Nous n'en aurons jamais fini avec cette dialectique en nous de la foi et de la religion tant il est plus confortable d'être religieux que homme ou femme de foi même si ça fait quelquefois plus mal d'être religieux que de foi. Finalement même quand ça fait mal, c'est confortable parce que on aime bien avoir mal si on est assuré ainsi d'être en bons termes avec Dieu.
La religion peut prendre des formes très subtiles. Même dans l'athéisme, avec l'attachement à une idéologie. L'attachement absolu à une idéologie même chez un athée peut être une attitude éminemment religieuse d'auto-justification de soi-même et de ses orientations et de ses combats. La foi au contraire, nous dépossède de ce souci-là.
De ce point de vue, la mort de Jésus, comme l'a bien montré René Girard, est fondamentalement anti-sacrificielle et pas du tout sacrificielle puisque la logique du sacrificiel consiste à dire "Jésus est mort parce que Dieu l'a voulu" selon une logique religieuse d'un Dieu qui sanctionne alors que Jésus dit à ses contemporains à l'avance dans la parabole des vignerons homicides : ce n'est pas Dieu qui veut ma mort, c'est vous qui allez me tuer !."Vous, les hommes, c'est très différent.
Ce n'est pas Dieu qui a voulu la mort de son Fils.
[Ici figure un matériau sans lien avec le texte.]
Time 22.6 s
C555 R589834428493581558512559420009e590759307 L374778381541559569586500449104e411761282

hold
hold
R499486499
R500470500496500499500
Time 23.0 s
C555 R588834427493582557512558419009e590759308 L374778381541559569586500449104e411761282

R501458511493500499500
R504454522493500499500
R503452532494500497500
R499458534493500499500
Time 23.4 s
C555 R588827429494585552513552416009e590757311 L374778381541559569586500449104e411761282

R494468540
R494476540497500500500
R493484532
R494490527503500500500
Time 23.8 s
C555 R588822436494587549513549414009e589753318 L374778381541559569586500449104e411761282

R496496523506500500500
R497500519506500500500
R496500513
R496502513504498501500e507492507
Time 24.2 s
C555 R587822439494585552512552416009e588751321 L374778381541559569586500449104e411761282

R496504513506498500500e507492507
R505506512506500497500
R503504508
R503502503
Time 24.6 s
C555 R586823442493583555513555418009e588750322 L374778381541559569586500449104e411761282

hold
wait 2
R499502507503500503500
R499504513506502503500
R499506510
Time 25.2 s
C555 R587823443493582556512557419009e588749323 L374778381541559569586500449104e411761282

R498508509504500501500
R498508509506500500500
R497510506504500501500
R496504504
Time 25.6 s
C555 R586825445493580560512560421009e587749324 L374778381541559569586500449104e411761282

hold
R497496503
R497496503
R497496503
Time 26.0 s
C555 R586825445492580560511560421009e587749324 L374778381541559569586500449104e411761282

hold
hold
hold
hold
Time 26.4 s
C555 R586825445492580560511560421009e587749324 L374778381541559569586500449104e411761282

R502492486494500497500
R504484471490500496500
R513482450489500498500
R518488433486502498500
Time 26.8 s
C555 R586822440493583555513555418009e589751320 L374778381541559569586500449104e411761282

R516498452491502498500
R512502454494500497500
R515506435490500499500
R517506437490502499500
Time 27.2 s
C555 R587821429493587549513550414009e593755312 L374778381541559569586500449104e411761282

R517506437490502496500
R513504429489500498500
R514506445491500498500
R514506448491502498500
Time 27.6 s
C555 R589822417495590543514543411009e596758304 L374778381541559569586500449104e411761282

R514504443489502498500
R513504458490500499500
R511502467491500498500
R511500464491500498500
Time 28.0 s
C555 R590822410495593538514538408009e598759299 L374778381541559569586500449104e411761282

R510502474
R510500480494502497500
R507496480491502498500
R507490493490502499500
Ce serait du sacrificiel lu dans la logique des religions anciennes. Ce sont des hommes qui ont exercé sur lui une violence humaine. Ce qui fait que maintenant et de toute éternité, désormais, la mort de Jésus est la fin de tous les sacrifices. Si elle est la fin de tous les sacrifices c'est parce qu'elle n'est pas un sacrifice au sens des sacrifices des religions. Elle est l'anti-sacrifice.
Pour terminer, je dirai donc que la foi que dessine la Bible est magnifiquement illustrée par la figure d'Abraham dans l'Epître aux Hébreux, ch 11. "La foi est la figure des réalités qu'on espère et la promesse des biens qu'on ne voit pas" puis ce très beau texte dont je vais vous donner le commentaire par un Père de l'Eglise du 4ème siècle "Abraham partit ne sachant pas où il allait" Grégoire de Nysse à la fin du IVème siècle a écrit dans un de ses commentaires sur la Bible "Abraham partit ne sachant pas où il allait et c'est parce qu'il ne savait pas où il allait qu'il savait qu'il était dans la vérité." C'est un texte extraordinaire. Cela, c'est la figure de la foi.

Conclusion
Un des grands sociologues allemands actuels nous dit que la communication pour être vraie répond à trois critères, ceux de la vérité, de la justesse et de l'authenticité. Je pense que la Bible nous éclaire et qu'on peut le dire à l'aide de ces trois termes.
La Bible nous éclaire d'abord à propos de la vérité puisqu'elle nous renseigne en termes de vérité dans notre rapport au monde extérieur et à la Création. La Bible nous dit que la nature et le monde nous ont été remis, que nous en sommes les lieutenants, mais qu'ils nous ont été remis par le Créateur que nous ne sommes pas. La Bible nous donne un rapport vrai à la Création : maîtrise de la création mais sans la défigurer parce que nous n'en sommes que des gérants, des lieutenants pour Dieu et pas des dominateurs.
La Bible nous met dans un rapport de justesse vis-à-vis de l'autre. La Bible aujourd'hui encore pour nous et nos contemporains, peut nous éclairer quant à la justesse de nos rapports avec l'autre en nous alertant sur les idolâtries qui dénaturent ce rapport.
La Bible nous enseigne l'authenticité dans notre rapport à nous-mêmes en nous rendant lucides sur nous-mêmes, lucides sans accablement dans la mesure où nous savons que la vraie liberté vient d'un Autre qui a toujours déjà posé sur nous un regard d'amour, un regard qui libère et qui nous désencombre de l'accablement que nous pourrions avoir à nous considérer nous-mêmes.